By Cam Lucadou-Wells
Casey Hospital, like every Victorian hospital, seems caught in a legal “grey zone” unable to enforce a four-metre smoking ban outside its entrances.
As a regular visitor in recent weeks, ‘David’ told Star News there were non-complying smokers nearly every time he’d attended the hospital.
He requested a smoker to obey the ban and she laughed in his face, he says.
“Every time we went to the hospital – which was over 20 times – there’s someone smoking at the entrance.
“A staff member told me to write to the newspapers about it.
“Why don’t they put up signs saying there’s on-the-spot fines?”
‘David’ worries about the patients – including those with respiratory problems – who are wheeled through the entrances.
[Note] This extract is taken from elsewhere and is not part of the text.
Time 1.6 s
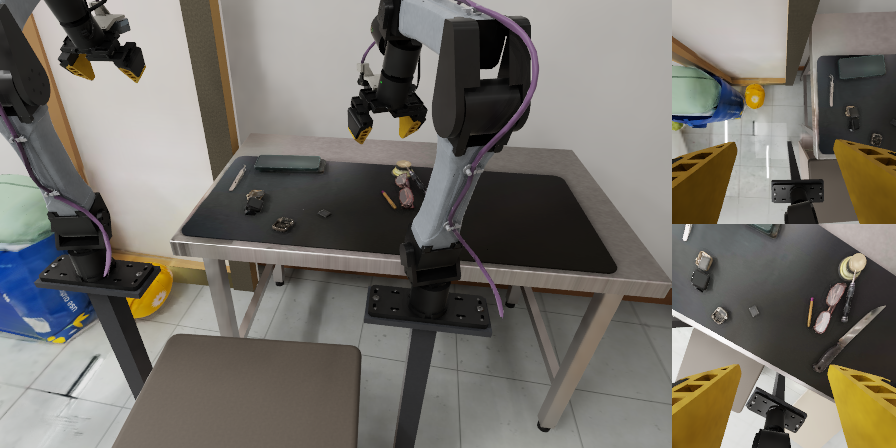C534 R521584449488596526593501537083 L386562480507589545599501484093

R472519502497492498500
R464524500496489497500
“Babies are being brought in and out of the entrances – and people are still smoking.
“They are so selfish. They don’t give a crap.”
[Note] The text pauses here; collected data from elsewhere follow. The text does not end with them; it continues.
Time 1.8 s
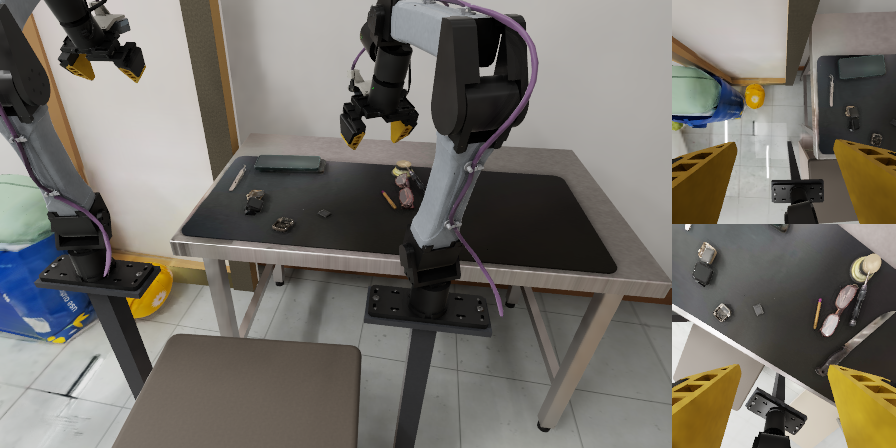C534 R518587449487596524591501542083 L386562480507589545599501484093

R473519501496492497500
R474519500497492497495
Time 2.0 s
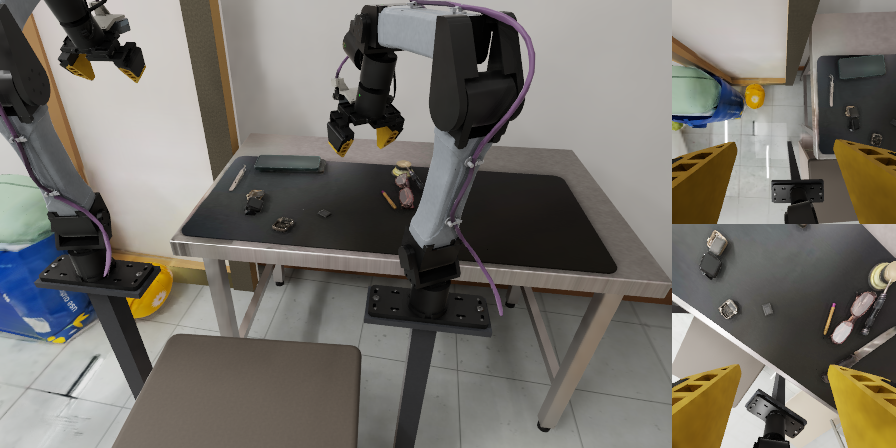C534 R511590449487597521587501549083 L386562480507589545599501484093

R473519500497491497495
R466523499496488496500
Concerns have been raised about the safety of patients and medical staff requesting smokers to comply since a surgeon died outside Box Hill Hospital in May 2017.
A man has pleaded not guilty to manslaughter in a Supreme Court hearing over the allegedly fatal punch on the surgeon.
It was alleged that the punch was prompted by a request for the man not to smoke near the hospital’s entrance.
In a statement, Monash Health backed the smoking ban, with smoking ban signs at each of its hospitals.
“If our security staff at Casey Hospital observe someone smoking, the person will be asked to smoke away from the Hospital.”
However, Australian Medical Association president Lorraine Baker said there was an enforcement “grey zone” around the smoking ban.
There was a public expectation that hospitals would enforce the ban, but the authority lay with local government officers, Dr Baker said.
“It’s difficult and one hopes that given a prompt, people would respond favourably not to smoke outside hospitals.”
In this situation, if there were repeated breaches, Casey Council could be called to enforce the ban, she said.